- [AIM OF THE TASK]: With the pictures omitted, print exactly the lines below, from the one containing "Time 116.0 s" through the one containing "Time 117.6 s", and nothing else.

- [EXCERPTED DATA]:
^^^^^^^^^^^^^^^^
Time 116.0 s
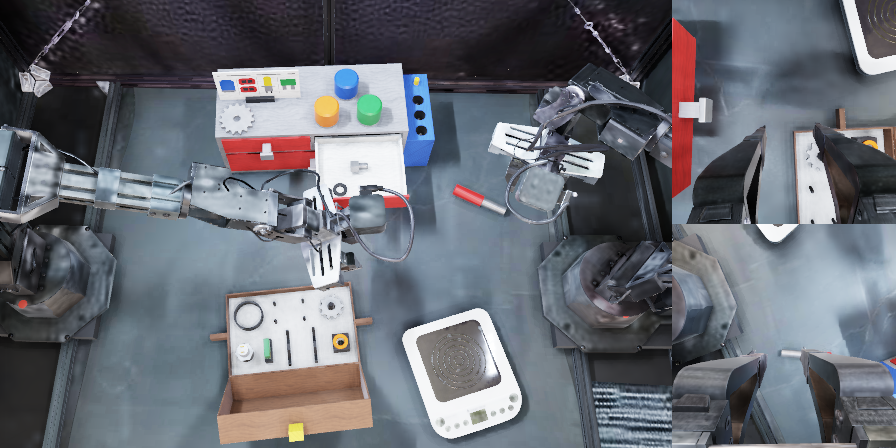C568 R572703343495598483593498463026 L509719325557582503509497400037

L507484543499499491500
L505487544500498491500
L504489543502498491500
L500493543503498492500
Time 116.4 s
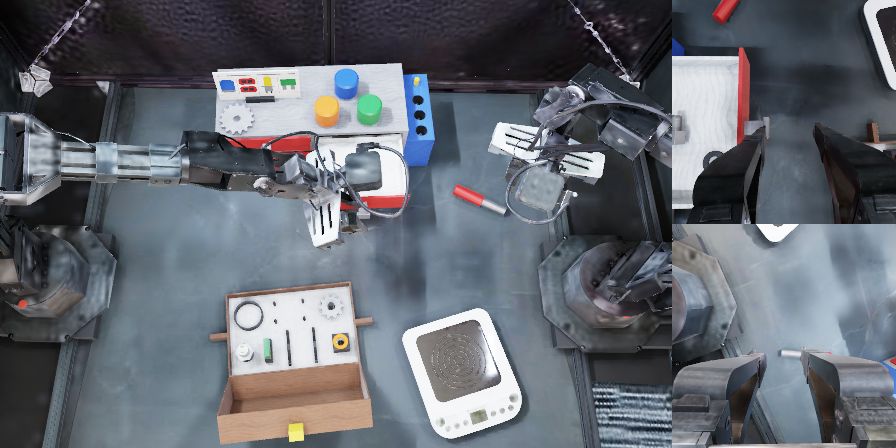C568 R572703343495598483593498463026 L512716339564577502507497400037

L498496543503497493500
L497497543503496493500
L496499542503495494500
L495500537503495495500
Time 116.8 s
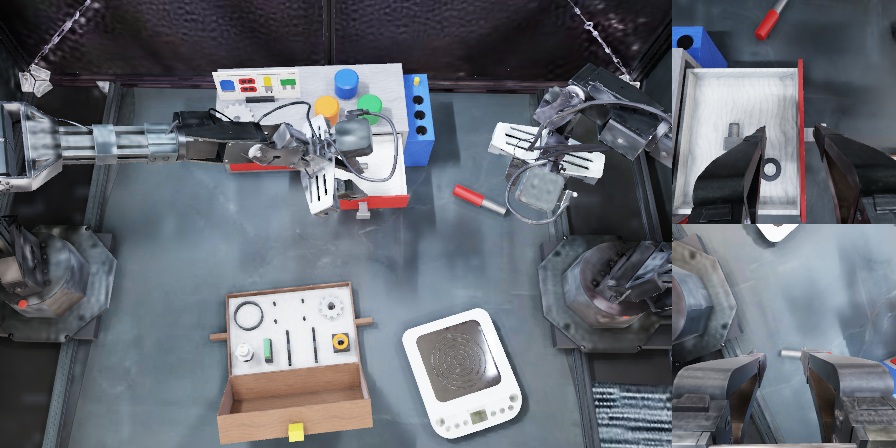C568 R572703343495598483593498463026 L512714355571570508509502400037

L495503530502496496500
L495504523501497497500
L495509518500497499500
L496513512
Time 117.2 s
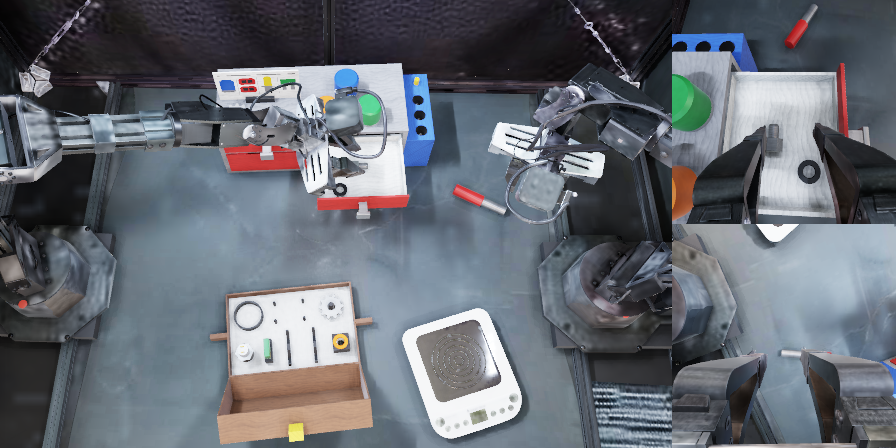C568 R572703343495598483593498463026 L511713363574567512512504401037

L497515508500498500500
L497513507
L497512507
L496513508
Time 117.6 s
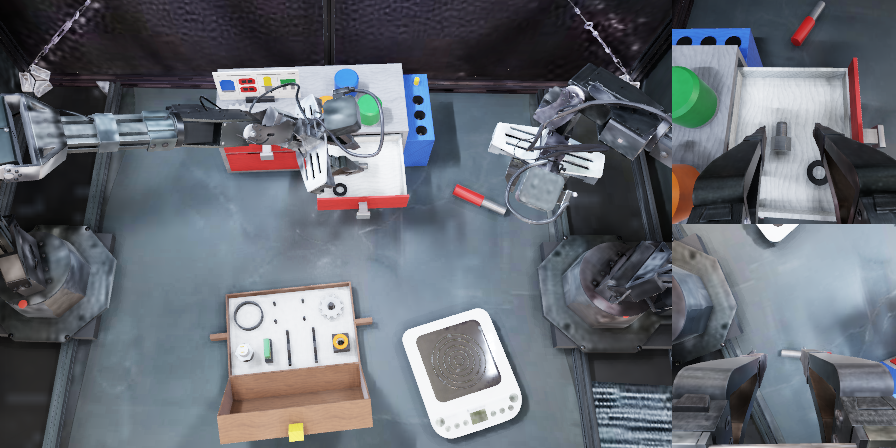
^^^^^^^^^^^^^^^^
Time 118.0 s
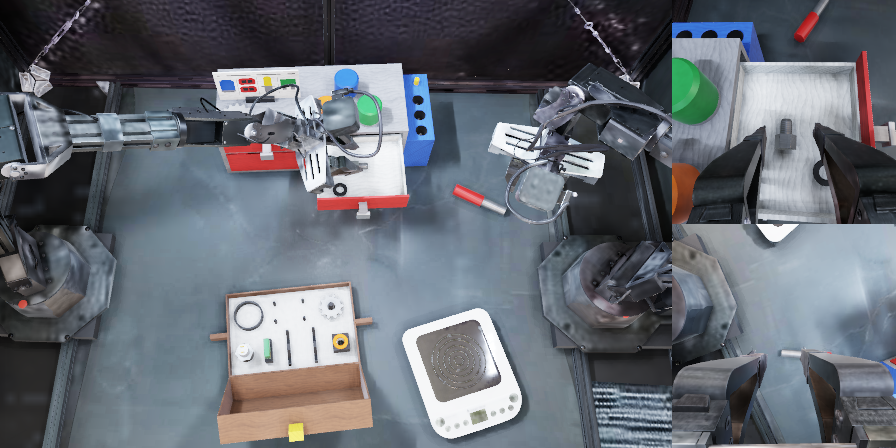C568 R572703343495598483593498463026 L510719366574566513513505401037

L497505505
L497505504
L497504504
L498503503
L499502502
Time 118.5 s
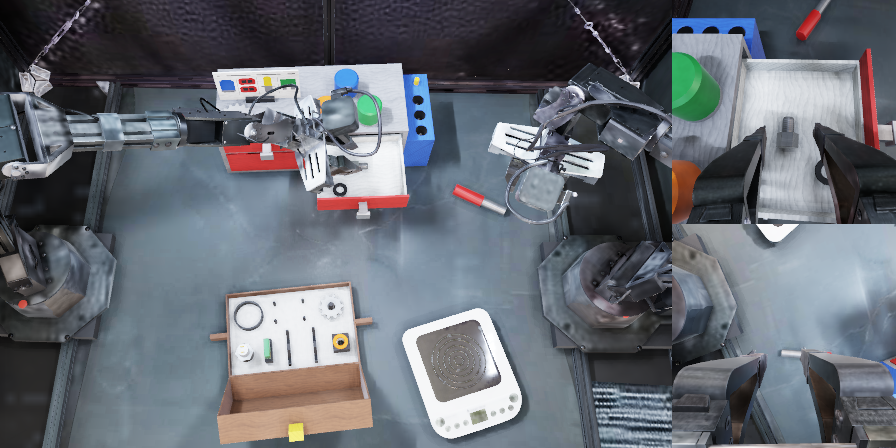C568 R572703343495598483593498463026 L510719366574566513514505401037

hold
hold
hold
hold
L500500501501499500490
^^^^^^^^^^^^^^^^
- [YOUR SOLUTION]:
Time 116.0 s
C568 R572703343495598483593498463026 L509719325557582503509497400037

L507484543499499491500
L505487544500498491500
L504489543502498491500
L500493543503498492500
Time 116.4 s
C568 R572703343495598483593498463026 L512716339564577502507497400037

L498496543503497493500
L497497543503496493500
L496499542503495494500
L495500537503495495500
Time 116.8 s
C568 R572703343495598483593498463026 L512714355571570508509502400037

L495503530502496496500
L495504523501497497500
L495509518500497499500
L496513512
Time 117.2 s
C568 R572703343495598483593498463026 L511713363574567512512504401037

L497515508500498500500
L497513507
L497512507
L496513508
Time 117.6 s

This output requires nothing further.